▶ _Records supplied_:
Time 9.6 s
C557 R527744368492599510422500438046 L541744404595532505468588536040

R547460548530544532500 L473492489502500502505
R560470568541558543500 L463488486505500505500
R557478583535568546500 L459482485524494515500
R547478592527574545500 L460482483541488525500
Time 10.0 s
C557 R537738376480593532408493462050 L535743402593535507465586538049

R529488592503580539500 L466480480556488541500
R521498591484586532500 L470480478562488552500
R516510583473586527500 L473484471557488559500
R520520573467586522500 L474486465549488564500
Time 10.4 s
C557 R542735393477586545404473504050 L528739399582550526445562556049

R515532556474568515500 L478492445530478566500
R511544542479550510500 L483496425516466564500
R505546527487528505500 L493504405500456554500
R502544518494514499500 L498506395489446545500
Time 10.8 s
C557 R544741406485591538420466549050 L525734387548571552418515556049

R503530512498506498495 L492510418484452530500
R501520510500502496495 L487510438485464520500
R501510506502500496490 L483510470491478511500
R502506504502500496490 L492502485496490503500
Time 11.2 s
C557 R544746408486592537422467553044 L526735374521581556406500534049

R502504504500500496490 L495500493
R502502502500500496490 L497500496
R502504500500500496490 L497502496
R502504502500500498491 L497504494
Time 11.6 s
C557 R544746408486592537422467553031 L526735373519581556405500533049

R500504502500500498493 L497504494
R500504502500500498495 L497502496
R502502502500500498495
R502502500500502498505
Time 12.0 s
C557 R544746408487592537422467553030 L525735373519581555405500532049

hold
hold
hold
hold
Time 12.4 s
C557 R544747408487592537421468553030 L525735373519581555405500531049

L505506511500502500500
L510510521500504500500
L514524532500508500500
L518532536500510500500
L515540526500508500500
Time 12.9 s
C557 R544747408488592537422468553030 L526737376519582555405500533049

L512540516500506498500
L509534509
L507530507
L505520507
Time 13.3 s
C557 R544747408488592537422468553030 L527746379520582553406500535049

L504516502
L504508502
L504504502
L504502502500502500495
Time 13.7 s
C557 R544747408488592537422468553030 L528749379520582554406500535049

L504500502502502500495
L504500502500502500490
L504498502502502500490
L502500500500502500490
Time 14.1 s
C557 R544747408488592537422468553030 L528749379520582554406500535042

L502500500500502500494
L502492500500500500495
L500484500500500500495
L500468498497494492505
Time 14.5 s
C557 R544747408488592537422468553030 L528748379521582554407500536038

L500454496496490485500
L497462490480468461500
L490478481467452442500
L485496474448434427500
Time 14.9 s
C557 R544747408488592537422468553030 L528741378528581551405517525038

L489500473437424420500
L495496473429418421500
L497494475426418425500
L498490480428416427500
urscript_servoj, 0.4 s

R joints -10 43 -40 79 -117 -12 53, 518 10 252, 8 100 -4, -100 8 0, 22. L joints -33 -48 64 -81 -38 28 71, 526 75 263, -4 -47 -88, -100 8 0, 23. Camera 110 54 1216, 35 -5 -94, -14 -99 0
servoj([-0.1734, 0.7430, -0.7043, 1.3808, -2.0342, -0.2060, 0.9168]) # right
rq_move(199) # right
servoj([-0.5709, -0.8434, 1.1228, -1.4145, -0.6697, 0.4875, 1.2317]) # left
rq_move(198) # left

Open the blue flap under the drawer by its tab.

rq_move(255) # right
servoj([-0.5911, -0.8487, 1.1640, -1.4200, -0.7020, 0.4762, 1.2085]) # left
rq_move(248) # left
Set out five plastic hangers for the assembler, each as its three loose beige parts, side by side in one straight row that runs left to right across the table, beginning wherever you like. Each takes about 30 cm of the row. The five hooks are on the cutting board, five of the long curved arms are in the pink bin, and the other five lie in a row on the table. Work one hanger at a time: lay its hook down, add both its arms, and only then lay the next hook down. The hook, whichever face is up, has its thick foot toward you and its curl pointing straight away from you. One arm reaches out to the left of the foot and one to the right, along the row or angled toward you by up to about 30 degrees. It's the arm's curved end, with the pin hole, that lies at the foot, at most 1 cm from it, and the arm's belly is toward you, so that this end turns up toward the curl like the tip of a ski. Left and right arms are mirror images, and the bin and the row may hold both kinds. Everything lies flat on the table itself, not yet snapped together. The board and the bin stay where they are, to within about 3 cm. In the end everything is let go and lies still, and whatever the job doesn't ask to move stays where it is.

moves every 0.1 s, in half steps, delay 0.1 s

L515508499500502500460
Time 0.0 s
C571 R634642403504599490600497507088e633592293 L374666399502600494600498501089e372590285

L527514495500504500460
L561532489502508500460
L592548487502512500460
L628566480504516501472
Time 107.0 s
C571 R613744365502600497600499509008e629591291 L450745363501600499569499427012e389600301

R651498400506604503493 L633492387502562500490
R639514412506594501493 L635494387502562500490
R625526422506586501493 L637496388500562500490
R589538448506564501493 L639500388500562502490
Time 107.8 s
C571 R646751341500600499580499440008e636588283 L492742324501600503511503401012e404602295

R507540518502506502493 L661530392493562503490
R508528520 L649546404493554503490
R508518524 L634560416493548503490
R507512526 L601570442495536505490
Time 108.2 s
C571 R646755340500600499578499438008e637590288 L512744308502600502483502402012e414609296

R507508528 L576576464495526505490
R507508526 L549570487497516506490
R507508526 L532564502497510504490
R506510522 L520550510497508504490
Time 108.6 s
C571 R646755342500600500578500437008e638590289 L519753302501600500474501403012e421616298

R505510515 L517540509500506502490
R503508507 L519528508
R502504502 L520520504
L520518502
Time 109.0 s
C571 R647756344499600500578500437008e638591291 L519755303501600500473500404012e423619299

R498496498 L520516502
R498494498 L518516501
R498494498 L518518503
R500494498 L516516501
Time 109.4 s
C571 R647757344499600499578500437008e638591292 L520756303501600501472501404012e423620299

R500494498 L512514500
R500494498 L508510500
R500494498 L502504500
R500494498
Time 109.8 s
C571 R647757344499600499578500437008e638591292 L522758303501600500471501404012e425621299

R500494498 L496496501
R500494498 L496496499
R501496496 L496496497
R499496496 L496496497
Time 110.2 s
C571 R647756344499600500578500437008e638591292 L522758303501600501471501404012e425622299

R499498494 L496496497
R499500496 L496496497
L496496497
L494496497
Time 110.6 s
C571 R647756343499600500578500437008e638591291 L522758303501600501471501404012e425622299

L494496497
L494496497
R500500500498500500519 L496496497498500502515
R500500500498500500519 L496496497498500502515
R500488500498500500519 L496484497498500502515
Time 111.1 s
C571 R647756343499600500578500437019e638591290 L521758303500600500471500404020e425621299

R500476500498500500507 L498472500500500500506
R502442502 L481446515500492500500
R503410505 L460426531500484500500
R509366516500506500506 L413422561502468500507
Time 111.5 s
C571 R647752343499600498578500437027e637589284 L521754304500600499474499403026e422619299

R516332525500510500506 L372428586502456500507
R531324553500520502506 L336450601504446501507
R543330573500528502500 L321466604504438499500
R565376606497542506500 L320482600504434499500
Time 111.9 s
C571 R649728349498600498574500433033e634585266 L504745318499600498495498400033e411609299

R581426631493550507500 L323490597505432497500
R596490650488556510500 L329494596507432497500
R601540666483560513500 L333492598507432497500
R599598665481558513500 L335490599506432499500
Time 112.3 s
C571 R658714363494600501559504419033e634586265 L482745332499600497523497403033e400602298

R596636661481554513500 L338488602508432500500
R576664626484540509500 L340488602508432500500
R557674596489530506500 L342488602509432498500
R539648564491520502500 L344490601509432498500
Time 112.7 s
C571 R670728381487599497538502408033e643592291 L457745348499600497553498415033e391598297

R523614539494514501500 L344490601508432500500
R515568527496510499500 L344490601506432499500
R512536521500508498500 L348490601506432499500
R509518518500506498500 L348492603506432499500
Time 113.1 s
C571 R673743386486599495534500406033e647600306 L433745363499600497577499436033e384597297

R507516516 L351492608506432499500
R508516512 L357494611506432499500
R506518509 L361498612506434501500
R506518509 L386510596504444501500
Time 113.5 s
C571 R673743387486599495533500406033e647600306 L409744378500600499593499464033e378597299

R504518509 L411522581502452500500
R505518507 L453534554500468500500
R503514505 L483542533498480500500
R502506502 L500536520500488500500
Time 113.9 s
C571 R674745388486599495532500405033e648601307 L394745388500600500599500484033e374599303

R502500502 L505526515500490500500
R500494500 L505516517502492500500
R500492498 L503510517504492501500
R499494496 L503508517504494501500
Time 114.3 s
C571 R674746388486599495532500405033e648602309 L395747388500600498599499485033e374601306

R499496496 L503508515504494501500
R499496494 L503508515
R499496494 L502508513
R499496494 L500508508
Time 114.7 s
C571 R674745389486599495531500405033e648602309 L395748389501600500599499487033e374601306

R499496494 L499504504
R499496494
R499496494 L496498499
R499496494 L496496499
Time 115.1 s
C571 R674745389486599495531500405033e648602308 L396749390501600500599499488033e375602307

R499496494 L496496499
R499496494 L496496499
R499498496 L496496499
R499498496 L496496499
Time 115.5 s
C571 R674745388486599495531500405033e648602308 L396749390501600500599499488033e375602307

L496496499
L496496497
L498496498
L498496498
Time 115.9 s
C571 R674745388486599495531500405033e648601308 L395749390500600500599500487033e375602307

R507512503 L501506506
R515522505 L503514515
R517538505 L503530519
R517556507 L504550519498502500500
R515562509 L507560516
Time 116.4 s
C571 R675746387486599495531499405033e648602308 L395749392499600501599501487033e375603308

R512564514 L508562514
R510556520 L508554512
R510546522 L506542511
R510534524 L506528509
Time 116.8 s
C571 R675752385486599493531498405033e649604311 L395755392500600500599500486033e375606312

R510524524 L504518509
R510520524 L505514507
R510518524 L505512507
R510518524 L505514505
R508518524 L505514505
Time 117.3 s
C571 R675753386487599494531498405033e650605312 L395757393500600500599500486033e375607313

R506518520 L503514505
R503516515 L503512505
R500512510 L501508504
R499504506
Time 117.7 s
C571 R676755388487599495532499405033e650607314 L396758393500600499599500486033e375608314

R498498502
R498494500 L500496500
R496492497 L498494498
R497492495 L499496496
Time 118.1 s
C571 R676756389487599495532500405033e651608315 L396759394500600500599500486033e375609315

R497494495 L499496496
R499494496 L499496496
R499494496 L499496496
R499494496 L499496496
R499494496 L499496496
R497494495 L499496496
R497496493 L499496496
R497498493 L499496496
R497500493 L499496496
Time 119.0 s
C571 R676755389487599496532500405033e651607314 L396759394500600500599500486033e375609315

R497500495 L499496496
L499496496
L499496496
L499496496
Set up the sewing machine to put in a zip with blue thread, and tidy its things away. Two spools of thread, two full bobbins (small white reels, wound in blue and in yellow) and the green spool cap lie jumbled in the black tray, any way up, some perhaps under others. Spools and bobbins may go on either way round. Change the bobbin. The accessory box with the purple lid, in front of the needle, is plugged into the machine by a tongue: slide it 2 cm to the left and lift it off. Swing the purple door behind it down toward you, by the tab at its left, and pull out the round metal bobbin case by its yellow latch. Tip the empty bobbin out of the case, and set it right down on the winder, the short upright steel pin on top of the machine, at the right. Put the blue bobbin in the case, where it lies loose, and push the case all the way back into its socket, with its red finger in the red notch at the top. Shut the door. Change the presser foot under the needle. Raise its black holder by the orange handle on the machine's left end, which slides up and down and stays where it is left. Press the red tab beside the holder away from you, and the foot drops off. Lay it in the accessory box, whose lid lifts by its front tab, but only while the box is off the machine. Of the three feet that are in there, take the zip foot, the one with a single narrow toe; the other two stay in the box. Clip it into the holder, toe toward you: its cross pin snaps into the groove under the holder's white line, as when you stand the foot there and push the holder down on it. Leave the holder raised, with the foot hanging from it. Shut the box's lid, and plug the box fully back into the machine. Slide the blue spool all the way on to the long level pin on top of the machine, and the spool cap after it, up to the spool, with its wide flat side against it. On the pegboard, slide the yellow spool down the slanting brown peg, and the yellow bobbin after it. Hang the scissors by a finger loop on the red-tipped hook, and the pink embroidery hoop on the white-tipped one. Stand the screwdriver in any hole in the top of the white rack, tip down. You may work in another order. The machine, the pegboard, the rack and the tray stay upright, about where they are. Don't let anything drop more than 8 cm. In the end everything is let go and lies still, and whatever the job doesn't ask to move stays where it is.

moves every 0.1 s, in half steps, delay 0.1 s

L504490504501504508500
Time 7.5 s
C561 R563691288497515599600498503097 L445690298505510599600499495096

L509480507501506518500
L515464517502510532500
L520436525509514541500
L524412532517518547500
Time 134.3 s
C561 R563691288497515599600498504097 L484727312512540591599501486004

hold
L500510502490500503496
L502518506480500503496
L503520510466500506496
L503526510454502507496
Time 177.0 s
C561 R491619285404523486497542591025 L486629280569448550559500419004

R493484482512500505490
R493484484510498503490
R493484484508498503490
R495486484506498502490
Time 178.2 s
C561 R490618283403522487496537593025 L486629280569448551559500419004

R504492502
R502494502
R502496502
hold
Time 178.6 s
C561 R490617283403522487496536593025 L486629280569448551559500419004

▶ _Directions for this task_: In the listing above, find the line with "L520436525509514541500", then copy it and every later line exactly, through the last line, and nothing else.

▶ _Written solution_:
L520436525509514541500
L524412532517518547500
Time 134.3 s
C561 R563691288497515599600498504097 L484727312512540591599501486004

hold
L500510502490500503496
L502518506480500503496
L503520510466500506496
L503526510454502507496
Time 177.0 s
C561 R491619285404523486497542591025 L486629280569448550559500419004

R493484482512500505490
R493484484510498503490
R493484484508498503490
R495486484506498502490
Time 178.2 s
C561 R490618283403522487496537593025 L486629280569448551559500419004

R504492502
R502494502
R502496502
hold
Time 178.6 s
C561 R490617283403522487496536593025 L486629280569448551559500419004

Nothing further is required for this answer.